Problem Statement
There are a total of N tasks, labelled from 0 to N-1. Given an arr where arr[i] = [a, b] indicates that you must take course b first if you want to take course a. Find if it is possible to finish all tasks.
Examples
Example 1:
Input: N = 4,
arr = [
[1, 0],
[2, 1],
[3, 2]
]
Output: True
Explanation: It is possible to finish all the tasks in the order: 0 1 2 3.
First, we will finish task 0. Then we will finish task 1, task 2, and task 3.Example 2:
Input: N = 4
arr = [
[0, 1],
[3, 2],
[1, 3],
[3, 0]
]
Output: False
Explanation: It is impossible to finish all the tasks. Let's analyze the pairs:
For pair {0, 1} -> we need to finish task 1 first and then task 0. {order: 1 0}.

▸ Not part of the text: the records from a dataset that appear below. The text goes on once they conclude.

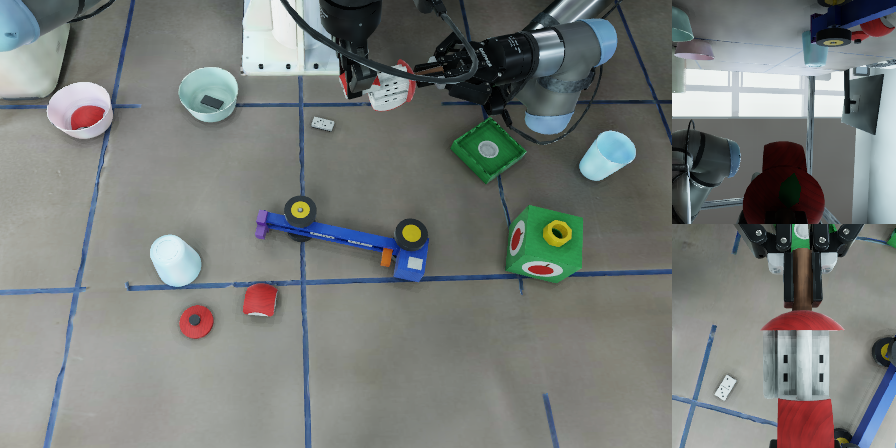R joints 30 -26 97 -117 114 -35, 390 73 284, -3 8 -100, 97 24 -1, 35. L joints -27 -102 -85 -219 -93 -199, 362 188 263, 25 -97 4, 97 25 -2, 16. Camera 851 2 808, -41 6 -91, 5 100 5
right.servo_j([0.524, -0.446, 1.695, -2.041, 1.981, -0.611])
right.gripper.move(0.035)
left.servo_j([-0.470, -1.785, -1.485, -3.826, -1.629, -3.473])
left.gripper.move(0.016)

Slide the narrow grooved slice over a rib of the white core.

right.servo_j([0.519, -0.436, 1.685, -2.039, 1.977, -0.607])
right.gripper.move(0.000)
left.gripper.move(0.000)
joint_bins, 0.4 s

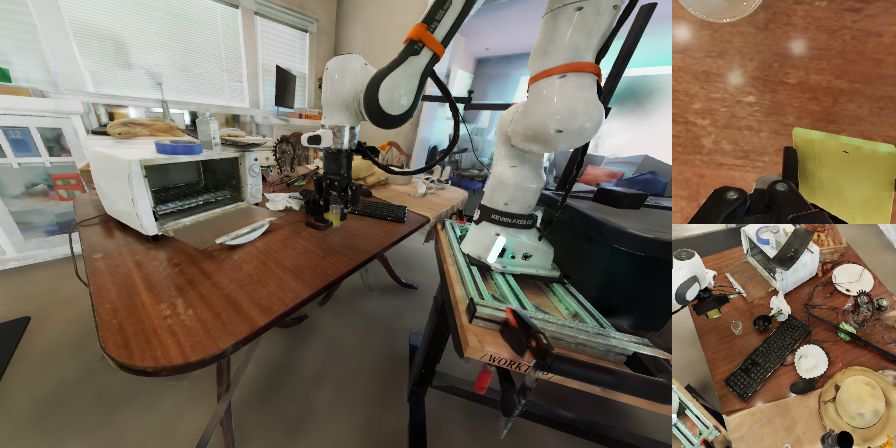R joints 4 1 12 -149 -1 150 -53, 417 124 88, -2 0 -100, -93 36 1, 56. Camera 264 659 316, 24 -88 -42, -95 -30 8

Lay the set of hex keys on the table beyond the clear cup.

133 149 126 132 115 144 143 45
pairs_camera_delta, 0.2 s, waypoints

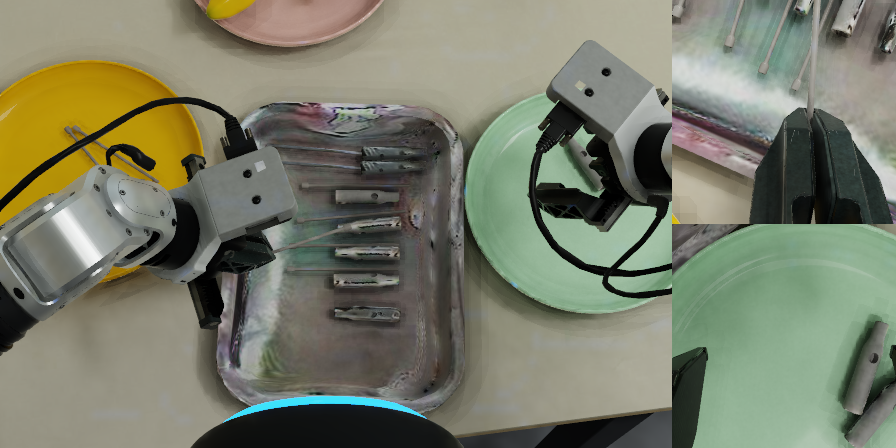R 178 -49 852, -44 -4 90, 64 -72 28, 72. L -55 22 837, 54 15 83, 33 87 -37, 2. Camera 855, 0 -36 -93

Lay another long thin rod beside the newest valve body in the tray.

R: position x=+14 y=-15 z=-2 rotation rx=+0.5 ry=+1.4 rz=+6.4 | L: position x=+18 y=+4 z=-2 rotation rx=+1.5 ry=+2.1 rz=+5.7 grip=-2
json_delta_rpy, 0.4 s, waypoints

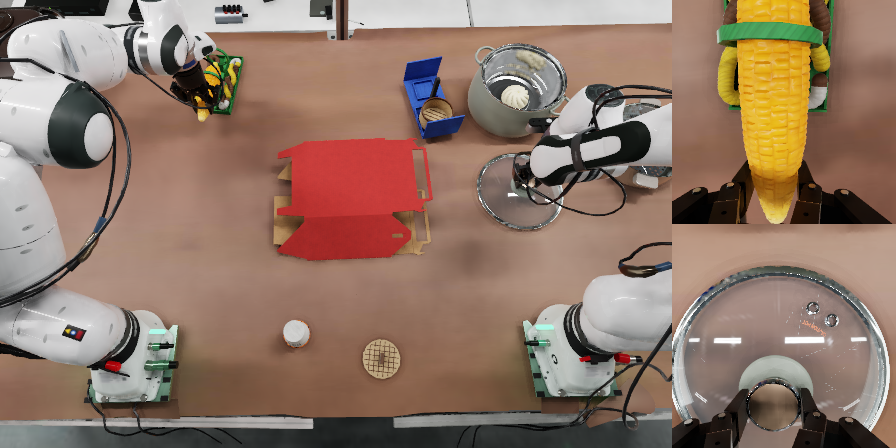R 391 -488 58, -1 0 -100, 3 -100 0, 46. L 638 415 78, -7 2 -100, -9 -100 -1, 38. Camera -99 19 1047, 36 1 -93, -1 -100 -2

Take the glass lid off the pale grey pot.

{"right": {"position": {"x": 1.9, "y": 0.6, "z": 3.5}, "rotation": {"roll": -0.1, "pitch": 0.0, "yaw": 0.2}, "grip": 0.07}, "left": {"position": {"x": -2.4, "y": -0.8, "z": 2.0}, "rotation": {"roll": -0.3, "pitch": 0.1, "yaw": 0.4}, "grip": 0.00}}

For pair {3, 2} -> we need to finish task 2 first and then task 3. {order: 2 3}.
For pair {1, 3} -> we need to finish task 3 first and then task 1. {order: 3 1}.
For pair {3, 0} -> we need to finish task 0 first and then task 3 but task 0 requires task 1 and task 1 requires task 3. So, it is not possible to finish all the tasks.Different Approaches
1️⃣ Topological Order (BFS)
Intuition:
How this problem can be identified as a Graph problem?
The problem suggests that some courses must be completed before other courses. This is analogous to Topological Sort Algorithm in graph which helps to find a ordering where a node must come come before other nodes in the ordering.
Hence, the courses can be represented as nodes of graphs and dependencies of courses can be shown as edges.
Now, For the graph formed, if the Topological sort can be found containing all the nodes (courses), all the courses can be completed in the order returned by topological sort. Else it is not possible to complete all the courses.
How to form the graph?
The pair [a,b] represents that the Course b must be completed before Course a.
Hence in the graph, two nodes representing Course a and b can be created with a directed edge from Node b to Node a. This way the topological sort will return Node b before Node a.
Approach:
- Using the dependencies of courses, prepare a directed graph.
- Get the topological ordering of the graph formed.
- If the topological ordering contains all nodes, all the courses can be completed in that order.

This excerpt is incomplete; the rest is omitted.